REVIEW: DeLorme inReach Explorer

“I’m off for a hike, back at 5”

It’s a phrase I’ve uttered a variant of many times, be it to my house mate, or via text to another friend. Each time it’s a clear message. If you haven’t heard from me by 6, call 999 and ask for search and rescue. I usually accompany it with a brief explanation of my plan “I’m going to walk in the Kings wood” or on bigger walks I may leave a GPX of the route with them.

The reason for this procedure is that often in the areas I hike in, there is no phone signal. Even in somewhere as densely populated as Kent phone signal is not a given. Alas as a procedure, it’s not perfect. If my walk started at noon, and I fell over and broke my leg at 1, it’s going to be 5 hours before the call is made, and another hour or 2 before rescue will get to me. That’s a long time to lay in pain on a hill side. In such situations a broken leg can easily become complicated by things like hypothermia.

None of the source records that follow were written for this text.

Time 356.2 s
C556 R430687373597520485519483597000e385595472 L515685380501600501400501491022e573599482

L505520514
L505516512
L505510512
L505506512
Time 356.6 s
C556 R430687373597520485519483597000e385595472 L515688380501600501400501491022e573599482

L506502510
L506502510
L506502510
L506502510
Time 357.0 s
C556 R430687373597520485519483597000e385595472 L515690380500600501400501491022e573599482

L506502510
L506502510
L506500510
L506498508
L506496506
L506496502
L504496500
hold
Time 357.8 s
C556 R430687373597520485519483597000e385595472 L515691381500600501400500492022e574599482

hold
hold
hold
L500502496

I experimented with the Buddy beacon on the Viewranger app, which provided some tracking of my position while hiking, but it was always let down by a poor mobile phone coverage and even poorer battery life. There had to be a better way.

Enter the DeLorme inReach range of devices. These devices work not off the mobile phone network, but off the Iridium satellite network. Iridium was launched in the closing years of the 20th century as a satellite mobile network for global use. The history of the bust and bailout of Iridium could fill an article in it’s own right, so I won’t go into that, you can have a look on wikipedia, it’s an interesting story that’s worth a read.

The original inReach provided SOS and 2-way messaging functions, but relied on pairing with a mobile phone to provide full messaging functionality. But the leap forward comes with the Explorer and the SE devices.

The inReach SE and the inReach Explorer have the same basic form factor, a bit like a ruggedised older style mobile phone, with the antenna sticking up on it. Both devices share the SOS, two way messaging, social media messaging (send only) and position tracking. To this the explorer adds traditional GPSr functionality, with way points, positioning, Barometric altimeter, electronic compass, route management etc… The price difference between the two units is about £50. Or the same as a very low end GPS like the Garmin eTrex 10.

I’ve wanted a device like this since I first followed the launch of Iridium back in the last century, but when I saw the price of both the devices and the connectivity contracts I concluded that it would be forever beyond my reach. Fast forward by 17 years, and things have changed a bit. Iridium devices are still much the same price, and usage is much the same cost. Only inflation means that relatively speaking the price has come down a lot. But along with the improvements in cost effectiveness, so have come improvements in devices that can use the network. I was amazed to discover that you can buy a device like the inReach Explorer for less than the price of a middle of the range smart phone. But more importantly the usage prices have come down dramatically. I’ll go into this in more detail shortly.

In July I treated myself to an inReach Explorer, and signed up to the Recreation plan on a 1 year contract. The device arrived by FEDEX less than 24 hours after I placed the order. It comes in a box with a charger (US socket), USB cable, lanyard, and manual. I also bought the case to go with it. The device itself is waterproof to 1M, but does not float. I want to be able to use it while Kayaking/Canoing and so bought the extra case. In High Visibility Orange, it both floats, and should be pretty obvious if I do drop it in the drink.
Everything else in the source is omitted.